Anyone who’s ever written a form for user input and actually cares about ensuring the correct character encoding is submitted has had trouble with users submitting Windows-1252, where ISO-8859-1 was expected. Even if you were intelligent and were using a Unicode encoding like UTF-8 and accepting such input from your forms, there’s still a problem with Trackbacks, since you can’t have no control over what encoding they’re sent in.
This is commonly ignored by implementations and results in invalid characters used within HTML and you end up a few question marks (commonly shown as a U+FFFD Replacement Character by browsers) scattered around the text.

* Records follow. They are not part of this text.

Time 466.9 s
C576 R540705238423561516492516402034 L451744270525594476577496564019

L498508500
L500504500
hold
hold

Now there is a solution. I’ve written some PHP to first detect the most likely encoding as either being UTF-8, ISO-8859-1 or Windows-1252. If it is UTF-8, nothing needs to be done with it. If it’s ISO-8859-1 or Windows-1252, we need to convert it to UTF-8.
Determining the Encoding
The first 3 functions I’ve written will allow you to determine what character encoding is used. These are isUTF8(), isISO88591() and isCP1252() and return true if the string validates as the respective encoding. These work by using regular expression that matches valid octet sequences for the encoding. The regular expression for UTF-8 was adapted from the Perl code provided by the W3C in an article about multilingual forms.

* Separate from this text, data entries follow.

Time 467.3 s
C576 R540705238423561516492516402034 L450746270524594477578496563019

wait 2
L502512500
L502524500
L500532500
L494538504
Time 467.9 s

My version is a little more restrictive than that, in that it will reject any character with a code point from 128 to 159. Although these code points are valid in XML and can be validly encoded in UTF-8, they are Unicode control characters and they are invalid within HTML 4. Additionally, the chances of a user legitimately submitting those characters are slim to nil, so it’s better to reject them than try to convert them to something else.
The ISO-8859-1 function works in the same way. It too rejects characters with those code points, as it is far more likely that the user has submitted Windows-1252 than the control characters.
Converting to UTF-8
In PHP, the utf8_encode() function can be used to convert from ISO-8859-1 to UTF-8. However, the real world forces us to handle ISO-8859-1 as Windows-1252, yet the utf8_encode() function will not handle that as well as we would like.
Since Windows-1252 is a superset of ISO-8859-1, these can both be handled by the same function: utf8FromCP1252(). Internally, this makes use of the pre-existing utf8_encode() function. Afterwards, it searches the newly encoded UTF-8 string for characters in the offending code points and remaps them to their correct Unicode code points and encodes them.
To do this a second function is used which accepts the Windows-1252 encoded character, determines the code point, uses a look up table in an array to find the Unicode code point and then calls a third function to generated the UTF-8 encoded character from that code point.
The third function has been adapted from Anne Van Kesteren’s Character references to UTF-8 converter, who originally adapted it from Henri Sivonen’s UTF-8 to Code Point Array Converter. The main difference with my version is that I renamed it and changed the variable names used to something a little more sensible.
Code and Demo
You can see it all in action on the demonstration page. Enter some characters in the UTF-8 for and the ISO-8859-1 forms and see how it flawlessly handles the detection and conversion of your input into valid UTF-8 output. The source code is available also.
See HEBCI: HTML Entity-Based Codepage Inference.
Last time when I was dealing with form input, I merely made my HTML serializer emit a hidden field with the euro sign as an NCR. Then I checked if that character came back intact as UTF-8. If it didn’t, I just responded with 400 Bad Request with an explanation in the accompanying HTML message.
Aristotle and Henri, those are interesting ideas and rejecting comments that aren’t encoded as expected is a reasonable idea. But how would you handle trackbacks? They’re obviously not going to submit any hidden fields and they’re usually sent in the same encoding as the source document. I guess one option would be, if the input is not valid as UTF-8, to request that document, check the Content-Type header, meta element or XML declaration and then use that information to convert it to UTF-8.